Similarly, we can see the input of any stage at any time by clicking Show input to the selected stage.
This is a really nice and convenient feature, as it makes keeping track of the precise form of the data we are working at each stage in the aggregation pipeline really easy.
We can see in the Stage 1 output tab that we have the results we need from this stage, and so let’s go on and create the next.
Stage 2: Group results with the $group operator
We now need a way to group together the results from Stage 1 on zip code and then add up each of the available units figures. The ‘$group‘ operator is exactly what we need for this.
The Stage 2 $group operator specification is repeated below:
{
_id: "$zip_code",
totalUnits: { $sum: "$units" }
}
The specification of Stage 2 states that the output of this stage will be documents that have an “_id" with a distinct zip code as a value and so will group together documents input to this stage that have the same zip code, and a “totalUnits" field whose value is the sum of all the "units"field values from each of the documents in the group.
We can see the input to and output from tabs for this stage in the screenshot and can confirm that a reduction has taken place – of the 70 documents input to this stage, there were 36 distinct zip codes, and so the corresponding 36 documents are output from this stage.
Stage 3: Sort results with the $sort operator
As we want to know the zip codes that have the greatest number of senior housing units available, it would be convenient to sort the results from the greatest to the least total units available.
To do this, we’ll create a third stage using the $sort operator with the following specification, giving us exactly what we want:
{
totalUnits: -1
}
The full pipeline
Going back to the Pipeline tab we can see the result of the execution of the full query, as well as the full query itself, all in one one place.
We can see we have the expected number of results from the full aggregation pipeline, and we can now answer our question: we have a list of the zip codes that have the greatest number of senior housing units available.
Wasn’t that easy?
Tips and tricks
Export query results without running the query
We’ve heard from some users that it gets quite time-consuming to need to run a query first before you can export its results – a pain point that’s especially felt if the queries are long and you frequently need to export.
While we endeavor to introduce a solution in a future release, a workaround is to use an '$out'stage in the pipeline to write the results of the query to a collection.
This workaround requires an intermediate collection for the results, but it means that the query is run only once, and you can always directly export that collection.

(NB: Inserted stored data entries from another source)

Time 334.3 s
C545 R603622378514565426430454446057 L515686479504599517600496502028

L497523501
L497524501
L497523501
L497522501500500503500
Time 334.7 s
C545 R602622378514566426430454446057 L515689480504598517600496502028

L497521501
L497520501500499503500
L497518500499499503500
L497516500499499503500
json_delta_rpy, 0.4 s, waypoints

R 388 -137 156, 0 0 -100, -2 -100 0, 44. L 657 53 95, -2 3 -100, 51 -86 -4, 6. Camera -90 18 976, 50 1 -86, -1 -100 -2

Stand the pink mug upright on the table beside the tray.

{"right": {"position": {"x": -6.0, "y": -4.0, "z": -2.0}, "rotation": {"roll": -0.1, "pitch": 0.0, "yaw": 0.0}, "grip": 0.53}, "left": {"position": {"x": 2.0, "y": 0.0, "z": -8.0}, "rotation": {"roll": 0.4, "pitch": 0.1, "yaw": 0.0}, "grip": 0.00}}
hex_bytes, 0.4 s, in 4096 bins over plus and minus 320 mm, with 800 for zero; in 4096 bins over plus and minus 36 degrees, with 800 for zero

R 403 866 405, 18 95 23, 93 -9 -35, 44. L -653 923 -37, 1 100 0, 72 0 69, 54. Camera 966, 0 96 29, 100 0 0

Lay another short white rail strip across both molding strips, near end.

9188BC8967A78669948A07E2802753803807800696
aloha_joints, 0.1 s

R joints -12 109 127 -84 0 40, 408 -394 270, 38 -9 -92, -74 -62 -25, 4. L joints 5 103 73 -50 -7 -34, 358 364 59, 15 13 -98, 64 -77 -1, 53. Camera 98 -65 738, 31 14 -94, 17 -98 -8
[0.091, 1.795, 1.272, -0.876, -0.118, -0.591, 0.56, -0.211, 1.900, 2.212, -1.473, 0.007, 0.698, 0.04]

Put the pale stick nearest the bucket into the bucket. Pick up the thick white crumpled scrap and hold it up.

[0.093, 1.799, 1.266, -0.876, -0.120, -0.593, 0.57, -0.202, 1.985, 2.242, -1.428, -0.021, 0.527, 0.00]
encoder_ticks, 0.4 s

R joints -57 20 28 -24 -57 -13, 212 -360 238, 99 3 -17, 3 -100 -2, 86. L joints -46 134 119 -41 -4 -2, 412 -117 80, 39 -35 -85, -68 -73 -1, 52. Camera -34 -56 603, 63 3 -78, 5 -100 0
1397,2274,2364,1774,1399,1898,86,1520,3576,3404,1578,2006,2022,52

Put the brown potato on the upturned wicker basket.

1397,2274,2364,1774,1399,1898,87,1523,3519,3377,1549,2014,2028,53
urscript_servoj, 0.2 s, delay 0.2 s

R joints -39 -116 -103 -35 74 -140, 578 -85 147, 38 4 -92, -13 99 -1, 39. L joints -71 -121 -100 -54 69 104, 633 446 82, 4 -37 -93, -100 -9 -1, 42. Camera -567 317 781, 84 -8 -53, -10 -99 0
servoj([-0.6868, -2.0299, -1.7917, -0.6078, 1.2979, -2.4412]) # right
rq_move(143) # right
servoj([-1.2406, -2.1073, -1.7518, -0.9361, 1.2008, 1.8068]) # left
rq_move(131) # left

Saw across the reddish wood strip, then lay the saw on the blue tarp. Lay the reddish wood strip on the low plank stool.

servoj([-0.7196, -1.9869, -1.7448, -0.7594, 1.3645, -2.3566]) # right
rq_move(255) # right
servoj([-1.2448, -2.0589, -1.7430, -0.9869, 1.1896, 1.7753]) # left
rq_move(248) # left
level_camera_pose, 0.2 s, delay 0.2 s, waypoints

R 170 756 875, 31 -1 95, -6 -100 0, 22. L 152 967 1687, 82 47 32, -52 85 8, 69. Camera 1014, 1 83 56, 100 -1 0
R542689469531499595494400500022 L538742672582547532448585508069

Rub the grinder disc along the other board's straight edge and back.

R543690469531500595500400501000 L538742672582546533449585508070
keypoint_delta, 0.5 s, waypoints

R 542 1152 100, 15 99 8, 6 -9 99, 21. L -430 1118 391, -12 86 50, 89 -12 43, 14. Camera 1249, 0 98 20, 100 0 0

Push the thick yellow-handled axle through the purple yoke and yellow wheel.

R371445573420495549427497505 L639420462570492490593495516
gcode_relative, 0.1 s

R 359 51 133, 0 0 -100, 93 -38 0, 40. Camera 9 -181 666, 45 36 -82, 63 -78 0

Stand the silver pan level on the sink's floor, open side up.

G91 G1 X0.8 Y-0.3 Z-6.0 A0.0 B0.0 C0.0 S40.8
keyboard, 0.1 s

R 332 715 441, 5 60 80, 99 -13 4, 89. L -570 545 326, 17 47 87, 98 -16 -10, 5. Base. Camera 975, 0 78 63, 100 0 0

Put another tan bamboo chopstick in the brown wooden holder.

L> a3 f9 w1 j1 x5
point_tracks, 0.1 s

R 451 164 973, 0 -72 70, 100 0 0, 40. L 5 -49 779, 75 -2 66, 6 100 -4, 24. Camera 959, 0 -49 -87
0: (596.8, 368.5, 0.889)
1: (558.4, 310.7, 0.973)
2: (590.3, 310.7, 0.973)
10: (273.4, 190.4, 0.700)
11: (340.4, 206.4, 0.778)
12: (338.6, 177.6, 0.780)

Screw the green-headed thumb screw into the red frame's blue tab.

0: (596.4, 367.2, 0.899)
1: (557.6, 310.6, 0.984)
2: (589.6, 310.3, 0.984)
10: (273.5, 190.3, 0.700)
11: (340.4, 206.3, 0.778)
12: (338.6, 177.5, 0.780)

Generate code from aggregation queries automatically
We’ve added Query Code – the Studio 3T feature that lets you automatically translate MongoDB and SQL queries to JavaScript, Python, Java, C#, PHP and the mongo shell language – to Aggregation Editor, which means you can now do the same with MongoDB aggregate queries.
Generate driver code in five languages simply by clicking on the Query Tab. Here it is in action:
Share aggregation queries with your team
You can save the aggregation queries you’ve created to a file. Not only can you reload them in future sessions, but also share them with other colleagues and users.
You can also easily copy and paste aggregate queries to and from the clipboard.
Handy references
It can take a bit of time to master all the different operators available in the MongoDB aggregation pipeline, so links to the MongoDB Aggregation Pipeline Quick Reference and the Aggregation Section of the MongoDB Manual are always available within a click’s reach directly in the app itself via the Operator Quick Reference and Aggregation Tutorial links, respectively.